Kiir is also known to be a good listener and a consensus politician. "He has always been prepared to be advised and consultative," Chan said. And he has already made efforts to bring critics and opponents of the SPLM into government, notes Christopher Kidner, programme director at the Rift Valley Institute. "He has made great efforts to keep a united country. I think he will continue along similar lines," he said.

Fouad Hikmat, International Crisis Group special adviser on the African Union and Sudan, regards the relationship between Kiir and Riek Machar, the vice-president of South Sudan, who belongs to Nuer, the second largest ethnic group in the region, as key to ensuring the south remains stable.

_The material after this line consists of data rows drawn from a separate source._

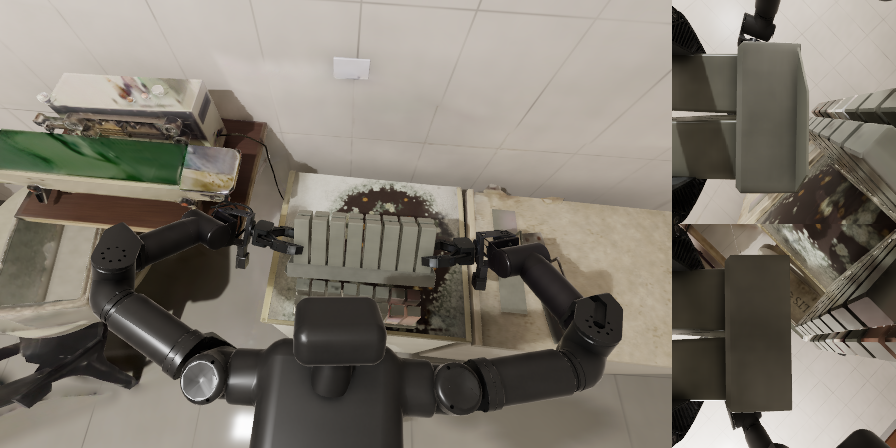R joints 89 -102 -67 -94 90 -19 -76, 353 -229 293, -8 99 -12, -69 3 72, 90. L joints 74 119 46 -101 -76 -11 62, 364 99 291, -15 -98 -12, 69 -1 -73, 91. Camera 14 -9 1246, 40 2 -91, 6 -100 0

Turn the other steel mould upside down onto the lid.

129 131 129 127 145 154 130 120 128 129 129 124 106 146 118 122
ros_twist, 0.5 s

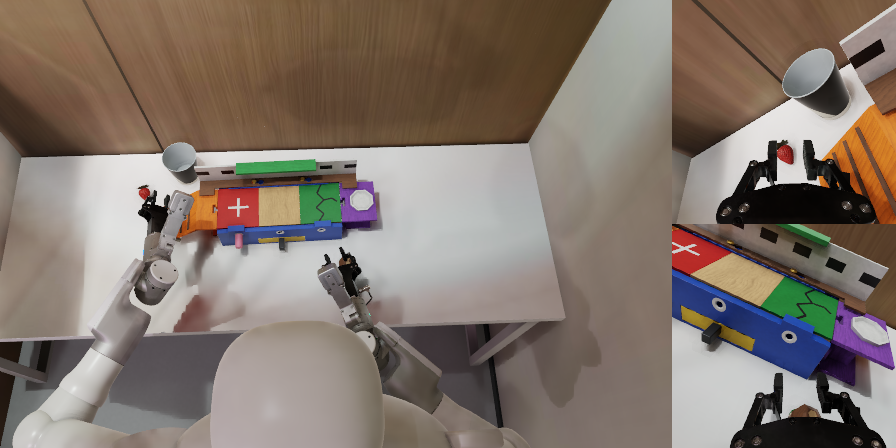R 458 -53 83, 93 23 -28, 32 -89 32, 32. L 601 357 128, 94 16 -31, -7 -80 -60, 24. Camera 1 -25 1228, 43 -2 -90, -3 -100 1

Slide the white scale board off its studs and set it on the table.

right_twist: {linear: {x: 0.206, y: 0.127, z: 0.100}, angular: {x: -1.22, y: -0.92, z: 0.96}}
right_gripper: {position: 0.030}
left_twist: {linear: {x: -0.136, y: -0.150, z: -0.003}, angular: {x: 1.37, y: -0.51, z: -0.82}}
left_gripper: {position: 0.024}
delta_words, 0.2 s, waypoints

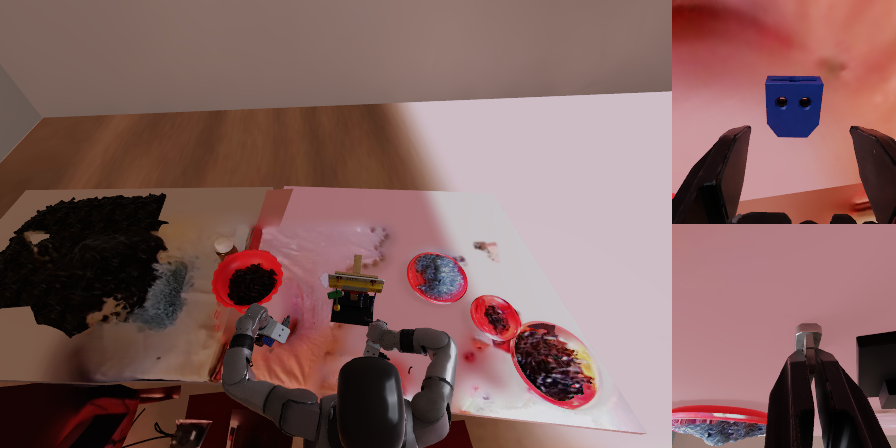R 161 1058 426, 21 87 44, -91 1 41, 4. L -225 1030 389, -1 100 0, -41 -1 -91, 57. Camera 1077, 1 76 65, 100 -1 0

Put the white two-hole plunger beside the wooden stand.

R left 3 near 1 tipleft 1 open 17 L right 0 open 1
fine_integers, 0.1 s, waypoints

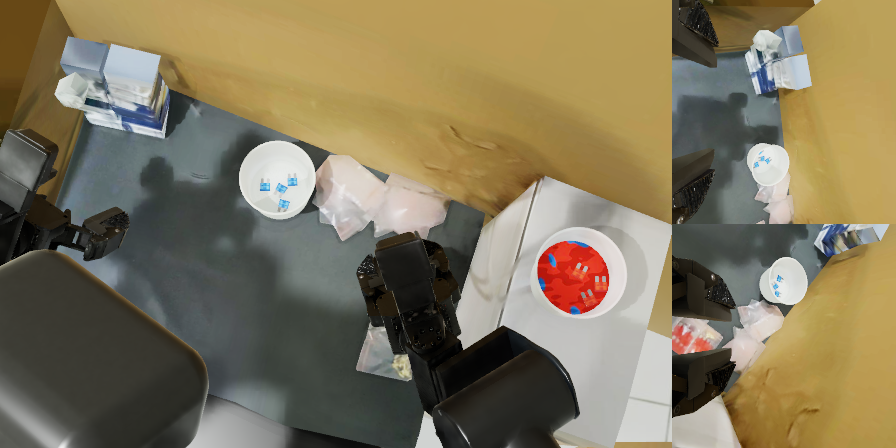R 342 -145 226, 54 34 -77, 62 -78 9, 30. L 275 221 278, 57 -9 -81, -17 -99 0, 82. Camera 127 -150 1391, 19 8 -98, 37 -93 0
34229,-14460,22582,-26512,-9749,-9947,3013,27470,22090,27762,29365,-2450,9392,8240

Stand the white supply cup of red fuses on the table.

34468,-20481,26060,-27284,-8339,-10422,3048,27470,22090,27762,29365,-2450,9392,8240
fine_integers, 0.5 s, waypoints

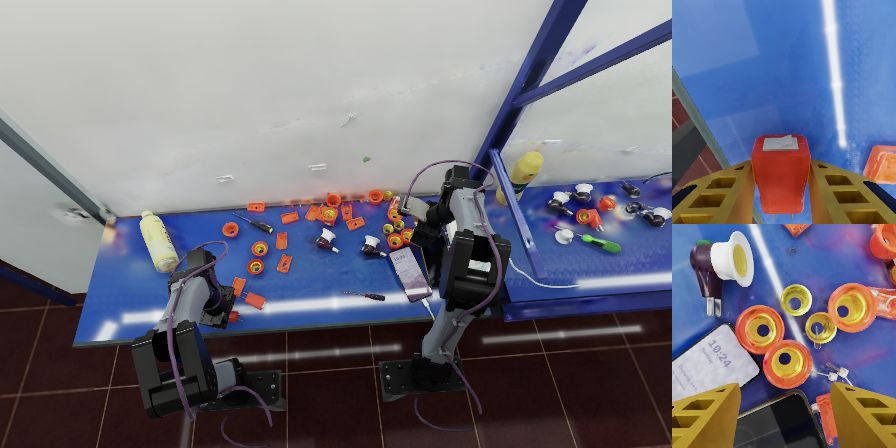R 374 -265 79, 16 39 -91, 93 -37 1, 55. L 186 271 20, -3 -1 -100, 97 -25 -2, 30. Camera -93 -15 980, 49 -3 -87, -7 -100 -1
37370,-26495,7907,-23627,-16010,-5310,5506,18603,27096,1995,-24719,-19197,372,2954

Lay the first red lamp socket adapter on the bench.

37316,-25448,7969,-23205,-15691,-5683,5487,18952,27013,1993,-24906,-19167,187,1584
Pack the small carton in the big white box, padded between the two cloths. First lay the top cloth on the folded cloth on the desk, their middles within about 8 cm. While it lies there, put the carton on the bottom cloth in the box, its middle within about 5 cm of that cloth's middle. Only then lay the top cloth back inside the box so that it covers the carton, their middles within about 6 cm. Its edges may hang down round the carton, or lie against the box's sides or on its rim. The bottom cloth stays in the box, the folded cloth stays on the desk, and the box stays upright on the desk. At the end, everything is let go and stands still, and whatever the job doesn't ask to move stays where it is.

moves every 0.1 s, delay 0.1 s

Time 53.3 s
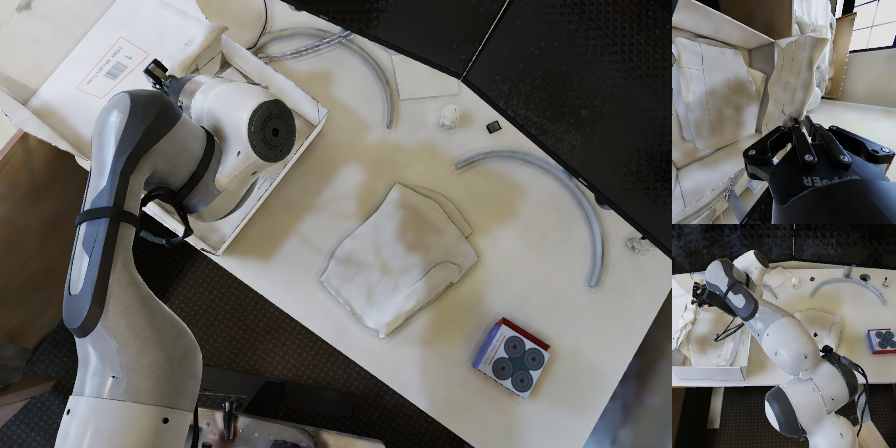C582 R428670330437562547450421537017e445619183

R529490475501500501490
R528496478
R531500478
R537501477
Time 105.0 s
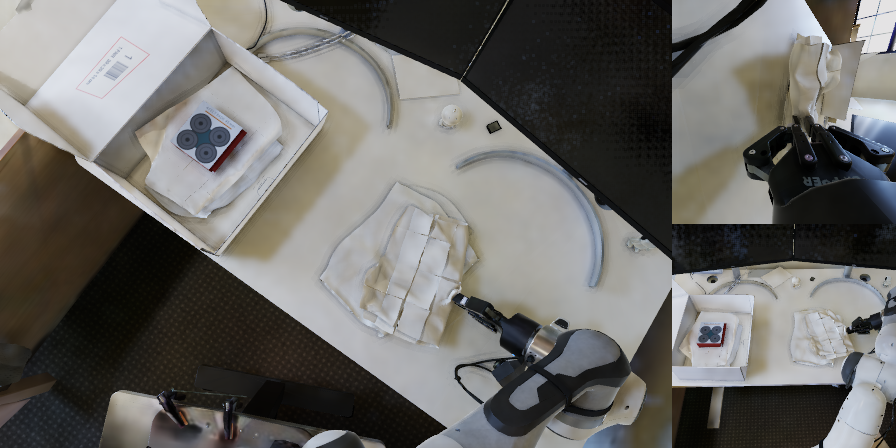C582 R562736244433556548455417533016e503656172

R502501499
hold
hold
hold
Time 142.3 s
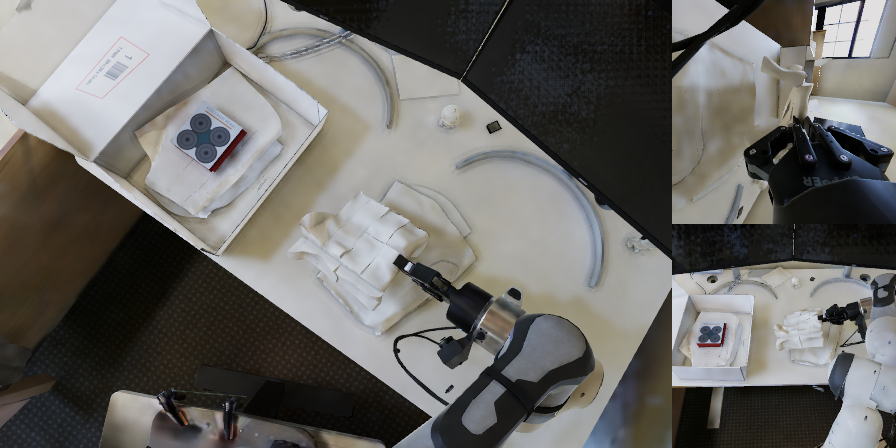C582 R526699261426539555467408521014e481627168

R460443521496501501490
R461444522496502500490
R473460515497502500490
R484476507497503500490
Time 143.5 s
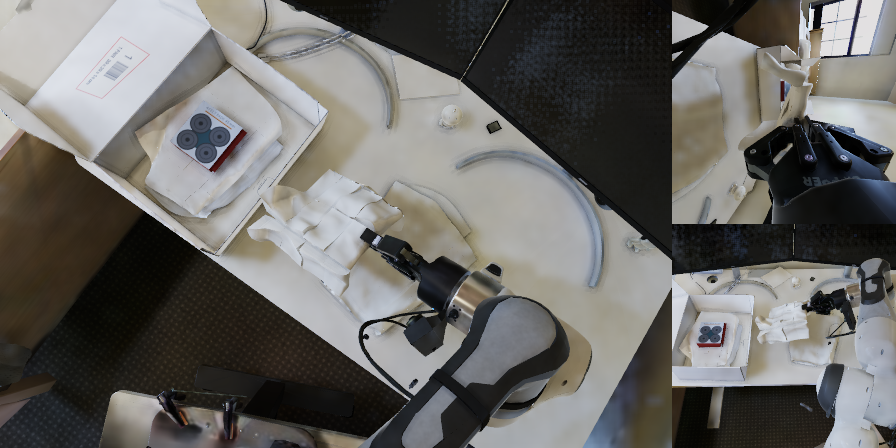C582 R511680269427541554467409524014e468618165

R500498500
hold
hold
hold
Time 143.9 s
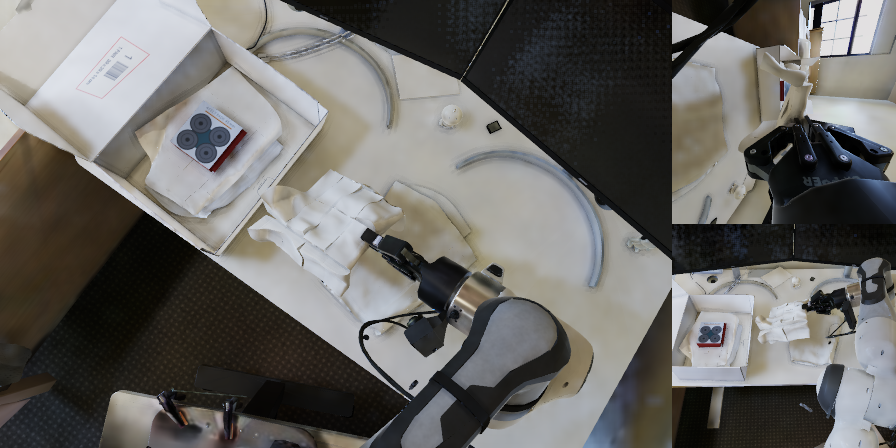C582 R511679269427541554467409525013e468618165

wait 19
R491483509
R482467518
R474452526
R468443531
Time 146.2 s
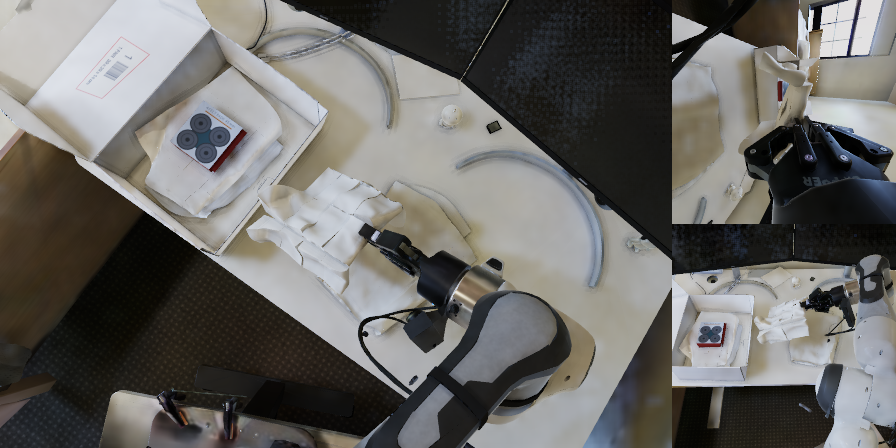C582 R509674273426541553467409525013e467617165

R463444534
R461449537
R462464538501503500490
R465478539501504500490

"At the moment I think the relationship is going well. Both of them recognise the importance of each other," Hikmat said. "Machar is powerful and he is not shy of taking a decision. He has a large constituency with the Nuer who are highly militarised and whose tribal areas have most of the oil in the south. Kiir needs to keep them in the garden."

The difficulty of keeping South Sudan’s tribes together has been evident in the past. In 1991, Machar decided to split from the Sudan People’s Liberation Army and form his own rebel faction. Part of this split was ideological – Machar has always been a secessionist, while Garang wasn’t – but it was also about gaining greater influence for the Nuer.

Observers say that this split caused the southern rebel movement great harm during the Nineties. Now that South Sudan is heading for independence, the ability of the Sudanese leadership to keep the tribes together will be tested again.

Inevitably, Kiir is compared to the hugely charismatic Garang, but there are clear differences between the two. Unlike Kiir, Garang was seen as autocratic and brutal. And there were ideological distinctions too. Garang was always ambivalent about independence for South Sudan, while Kiir became convinced that it was the best option.

Recalling Garang's death, Gillian Lusk, who is an associate editor of Africa Confidential and has reported from Sudan for over 30 year, said, "I bumped into a southerner who is now a [member of parliament]. He told me that everybody was crying when Garang died but that it may be a blessing in disguise as they have to move away from one-man rule."

Garang, she continued, may have been intellectually brilliant and a compelling figure but "was ruthless and not a democrat".

His vision, she went on, was also markedly different from that of Kiir, "Garang wanted this new united Sudan. Not many in the south supported it but then everybody was fighting for the south. Their priority was to fight first and sort out the details later."

As well as uniting South Sudan's diverse tribal and ethnic groups, Kiir will face more immediate challenges, such as the task of state-building itself. "The greatest challenges I see for the country are in its infrastructure," Chan said, pointing to particular problems such as the development of telecommunications. "To build those things, you need a lot of security."

And there is the sensitive issue of negotiating the new state's relationship with Khartoum.

"The main challenges for the leadership are discussions on post-referendum issues such as oil, borders, identity, security and political and economic government," Hikmat said. "These talks must be done in such a way that they do not diminish the rights of southerners but also do not weaken the north. The inter-dependency is very high."

But, added Hikmat, Kiir "likes inclusiveness - and is the right man to build a consensus".

Michael Klimes is IWPR intern in London.